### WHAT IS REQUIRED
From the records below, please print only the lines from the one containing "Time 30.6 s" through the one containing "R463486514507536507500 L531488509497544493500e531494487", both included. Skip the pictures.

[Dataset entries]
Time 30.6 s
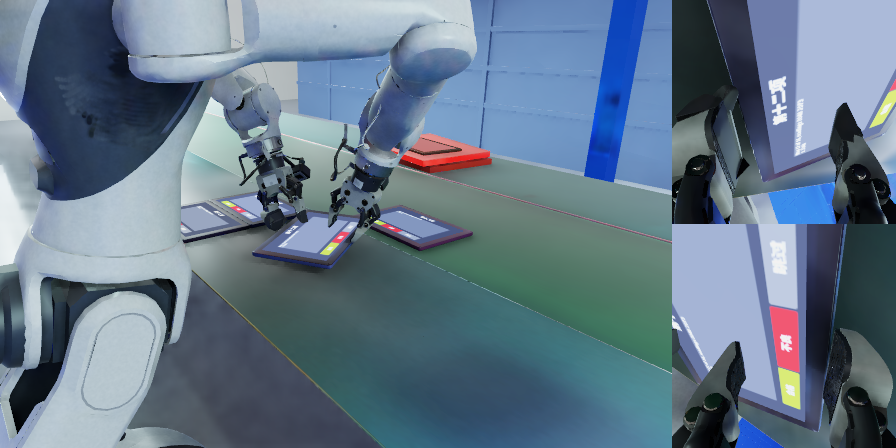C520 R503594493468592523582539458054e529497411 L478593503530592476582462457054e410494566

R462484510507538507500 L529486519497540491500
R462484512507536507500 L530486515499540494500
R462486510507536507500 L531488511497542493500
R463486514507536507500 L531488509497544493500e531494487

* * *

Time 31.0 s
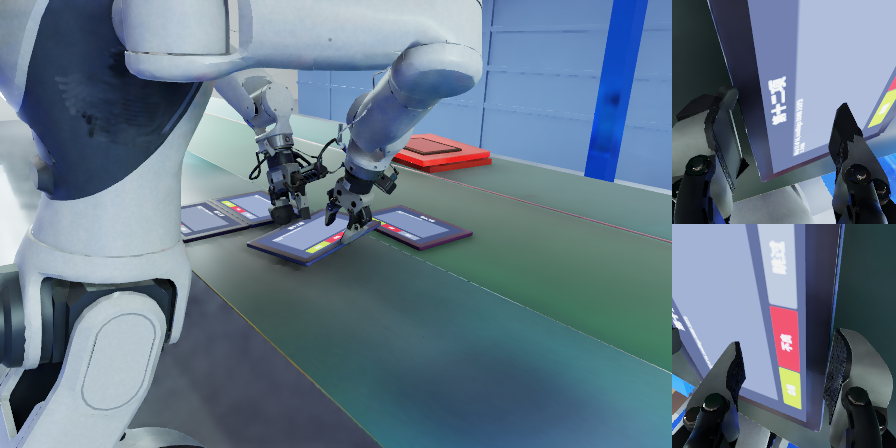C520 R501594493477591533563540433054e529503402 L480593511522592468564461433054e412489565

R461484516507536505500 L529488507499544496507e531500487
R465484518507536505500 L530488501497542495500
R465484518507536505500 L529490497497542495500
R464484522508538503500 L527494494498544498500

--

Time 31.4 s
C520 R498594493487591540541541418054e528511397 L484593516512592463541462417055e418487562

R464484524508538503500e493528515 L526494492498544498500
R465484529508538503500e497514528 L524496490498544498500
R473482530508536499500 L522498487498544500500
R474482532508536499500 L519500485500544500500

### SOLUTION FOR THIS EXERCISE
Time 30.6 s
C520 R503594493468592523582539458054e529497411 L478593503530592476582462457054e410494566

R462484510507538507500 L529486519497540491500
R462484512507536507500 L530486515499540494500
R462486510507536507500 L531488511497542493500
R463486514507536507500 L531488509497544493500e531494487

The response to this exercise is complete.